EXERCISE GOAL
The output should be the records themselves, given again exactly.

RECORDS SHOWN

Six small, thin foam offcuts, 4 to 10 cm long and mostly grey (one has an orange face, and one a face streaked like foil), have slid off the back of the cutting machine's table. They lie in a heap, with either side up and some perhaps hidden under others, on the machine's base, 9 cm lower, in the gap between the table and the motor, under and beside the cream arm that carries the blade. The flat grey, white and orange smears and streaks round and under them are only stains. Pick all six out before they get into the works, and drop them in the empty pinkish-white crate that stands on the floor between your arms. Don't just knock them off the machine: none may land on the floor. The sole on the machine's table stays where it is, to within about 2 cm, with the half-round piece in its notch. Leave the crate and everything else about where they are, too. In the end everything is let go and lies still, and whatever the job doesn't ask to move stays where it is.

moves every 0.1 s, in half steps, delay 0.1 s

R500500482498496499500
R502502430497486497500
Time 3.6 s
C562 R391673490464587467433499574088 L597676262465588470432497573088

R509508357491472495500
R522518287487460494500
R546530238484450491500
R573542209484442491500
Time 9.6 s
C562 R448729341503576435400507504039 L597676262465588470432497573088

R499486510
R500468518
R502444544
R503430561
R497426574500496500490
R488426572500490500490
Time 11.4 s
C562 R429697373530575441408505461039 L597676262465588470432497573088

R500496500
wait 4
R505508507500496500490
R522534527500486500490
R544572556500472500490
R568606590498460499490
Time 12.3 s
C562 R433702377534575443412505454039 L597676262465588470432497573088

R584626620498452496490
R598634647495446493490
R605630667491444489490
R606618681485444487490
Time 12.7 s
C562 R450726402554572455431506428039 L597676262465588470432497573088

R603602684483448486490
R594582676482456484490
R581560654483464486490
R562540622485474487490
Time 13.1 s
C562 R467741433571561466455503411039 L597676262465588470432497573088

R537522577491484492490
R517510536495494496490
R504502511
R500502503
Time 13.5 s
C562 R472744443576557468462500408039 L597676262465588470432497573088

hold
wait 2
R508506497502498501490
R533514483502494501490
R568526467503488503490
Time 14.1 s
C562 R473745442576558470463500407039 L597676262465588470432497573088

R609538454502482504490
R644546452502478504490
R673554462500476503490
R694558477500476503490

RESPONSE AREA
Six small, thin foam offcuts, 4 to 10 cm long and mostly grey (one has an orange face, and one a face streaked like foil), have slid off the back of the cutting machine's table. They lie in a heap, with either side up and some perhaps hidden under others, on the machine's base, 9 cm lower, in the gap between the table and the motor, under and beside the cream arm that carries the blade. The flat grey, white and orange smears and streaks round and under them are only stains. Pick all six out before they get into the works, and drop them in the empty pinkish-white crate that stands on the floor between your arms. Don't just knock them off the machine: none may land on the floor. The sole on the machine's table stays where it is, to within about 2 cm, with the half-round piece in its notch. Leave the crate and everything else about where they are, too. In the end everything is let go and lies still, and whatever the job doesn't ask to move stays where it is.

moves every 0.1 s, in half steps, delay 0.1 s

R500500482498496499500
R502502430497486497500
Time 3.6 s
C562 R391673490464587467433499574088 L597676262465588470432497573088

R509508357491472495500
R522518287487460494500
R546530238484450491500
R573542209484442491500
Time 9.6 s
C562 R448729341503576435400507504039 L597676262465588470432497573088

R499486510
R500468518
R502444544
R503430561
R497426574500496500490
R488426572500490500490
Time 11.4 s
C562 R429697373530575441408505461039 L597676262465588470432497573088

R500496500
wait 4
R505508507500496500490
R522534527500486500490
R544572556500472500490
R568606590498460499490
Time 12.3 s
C562 R433702377534575443412505454039 L597676262465588470432497573088

R584626620498452496490
R598634647495446493490
R605630667491444489490
R606618681485444487490
Time 12.7 s
C562 R450726402554572455431506428039 L597676262465588470432497573088

R603602684483448486490
R594582676482456484490
R581560654483464486490
R562540622485474487490
Time 13.1 s
C562 R467741433571561466455503411039 L597676262465588470432497573088

R537522577491484492490
R517510536495494496490
R504502511
R500502503
Time 13.5 s
C562 R472744443576557468462500408039 L597676262465588470432497573088

hold
wait 2
R508506497502498501490
R533514483502494501490
R568526467503488503490
Time 14.1 s
C562 R473745442576558470463500407039 L597676262465588470432497573088

R609538454502482504490
R644546452502478504490
R673554462500476503490
R694558477500476503490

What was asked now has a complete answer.